GamesBeat: Forza is the flagship title for the Xbox One X. How’s that feel?
Wendl: It’s a great position to be in. We welcome the challenge to really embrace 4K. The One X is such a powerful box. When we first brought our engine over to the Xbox One X, even after we rendered at native 4K resolution, HDR and 60 frames per second, we still had a 30 percent surplus on the GPU. We’ve been trying to figure out how best to spend that power with visual effects and lighting.
Windows, I believe, is a real opportunity for motorsport. There’s a huge sim racing audience on PC. We’ve done a lot to surprise and delight that audience. We’re supporting every fan-requested wheel on the market, a ton of different peripherals. You can even plug in a PlayStation Dual Shock controller on your PC and play it that way if you want. We support 21 by 9 aspect ratio, which PC gamers told us was important, as well as a really wide range of specs – everything from high-end gaming rigs down to an i5 processor in a Surface Book.
GamesBeat: What was the most requested thing there?

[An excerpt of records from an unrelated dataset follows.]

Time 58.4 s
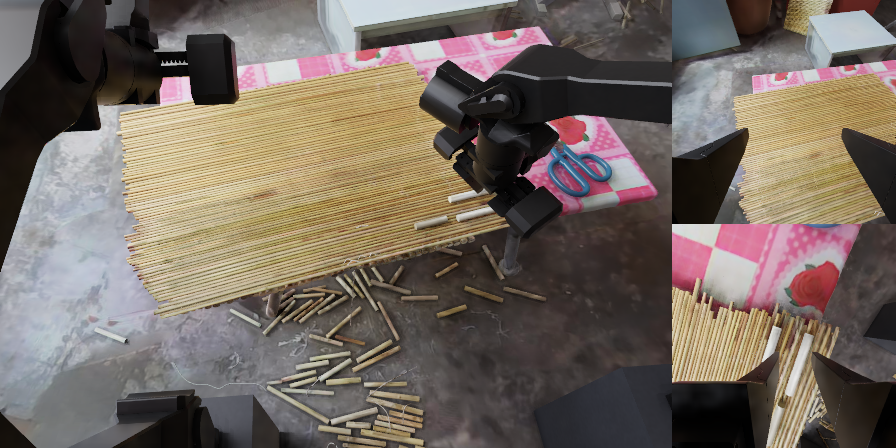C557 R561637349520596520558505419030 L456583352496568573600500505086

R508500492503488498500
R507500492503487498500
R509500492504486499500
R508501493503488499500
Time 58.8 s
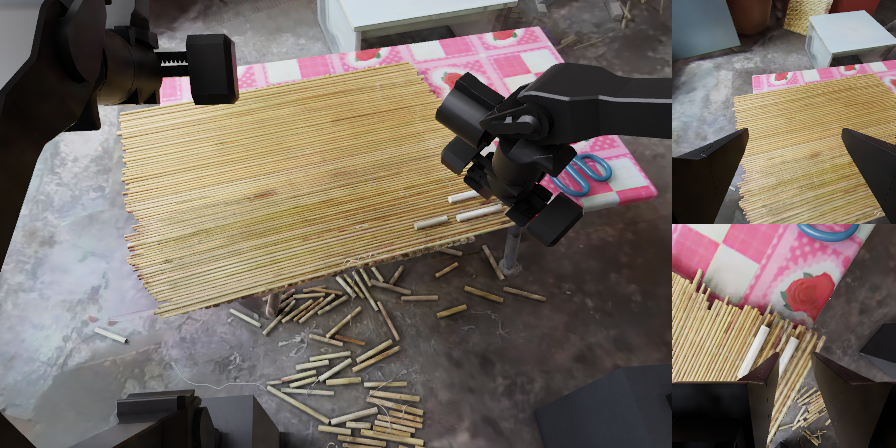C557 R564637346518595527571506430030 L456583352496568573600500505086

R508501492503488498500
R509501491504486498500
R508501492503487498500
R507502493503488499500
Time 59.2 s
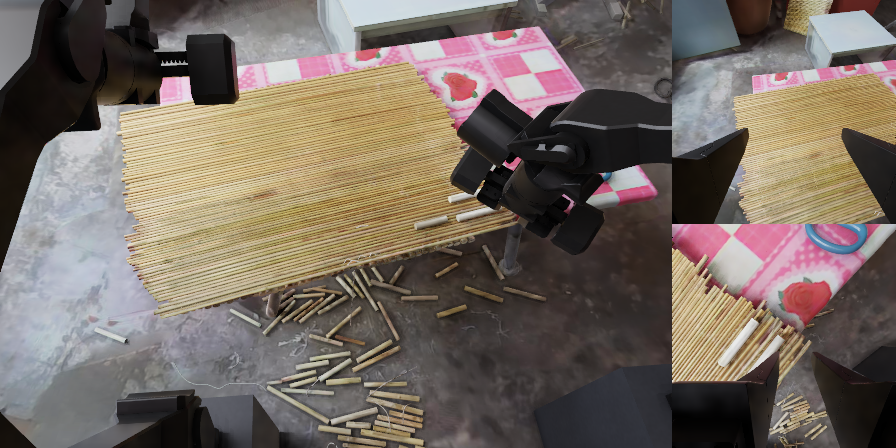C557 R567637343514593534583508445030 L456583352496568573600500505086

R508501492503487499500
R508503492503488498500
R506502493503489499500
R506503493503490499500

Wendl: The wheel support and 21-by-9 aspect ratio were the two biggest requested features. And then, of course, wanting it to run on their machines. We continue to expand the range of machines our game can run on. We’ll have a demo with a benchmark mode, so people can download the demo, play it, and get a sense of how the game is going to run on their machine before they go ahead and make the purchase.

Above: Forza Motorsport 7 debuts on the Xbox One and Microsoft Windows on October 3.

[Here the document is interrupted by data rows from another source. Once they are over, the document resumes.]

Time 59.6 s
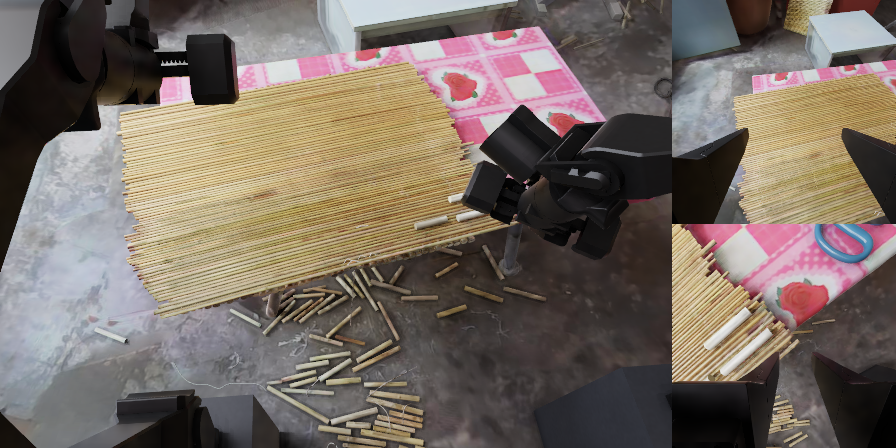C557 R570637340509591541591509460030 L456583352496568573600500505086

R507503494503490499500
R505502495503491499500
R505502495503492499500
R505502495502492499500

GamesBeat: Where would people go to find a big simulation rig like the ones you’ve shown off at E3?
Wendl: We put instructions for that on forzamotorsport.net, the rig we’ve taken to different trade shows. It’s a bunch of components to make up the sound system, the motion rig, the framing, and the TV and stuff like that. You can find the specs on our community site.

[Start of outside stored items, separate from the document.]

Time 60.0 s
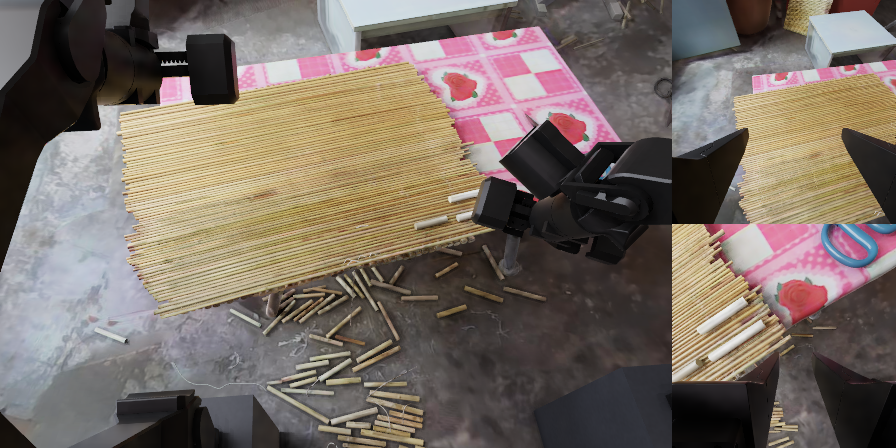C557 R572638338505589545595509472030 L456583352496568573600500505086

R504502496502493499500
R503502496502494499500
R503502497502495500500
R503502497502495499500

GamesBeat: You think a certain number of gamers will really go and do that?
Wendl: There’s not a ton, but they’re certainly out there. They’ve built these huge impressive rigs. In some cases they cost more than a real race cars. We have guy competing in Forza RC, our esports tournament. We just finished our first year. We started in New York, and then it went to Le Mans. We had Porsche sponsor that series. It culminated at Le Mans. The racers flew to France, competed, and got to stand on the podium and spray champagne after the GT and LMP racers did there. It was the first time in history an esports team shared the podium with racers from the actual 24 Hours of Le Mans, which is a pretty cool moment. And then we had our last tournament at China Joy, wrapping up the esports series. Now PC gamers and console gamers are going to be able to compete and play multiplayer with cross play in Motorsport. It’s going to help Forza RC continue to be the leading esports platform in motorsport.
GamesBeat: How big is that as far as the player base?
Wendl: It’s huge. We get hundreds of thousands of participants. It boils down to some of the fastest racers in the world. We have hundreds of thousands of dollars in cash prizes. People have won cars, all kinds of things. It’s getting really big. Last year was the first time in history there were more people watching video games now than playing. We have full Mixer integration now, the streaming service, so that players can stream very easily and people can go watch these world-class racers compete.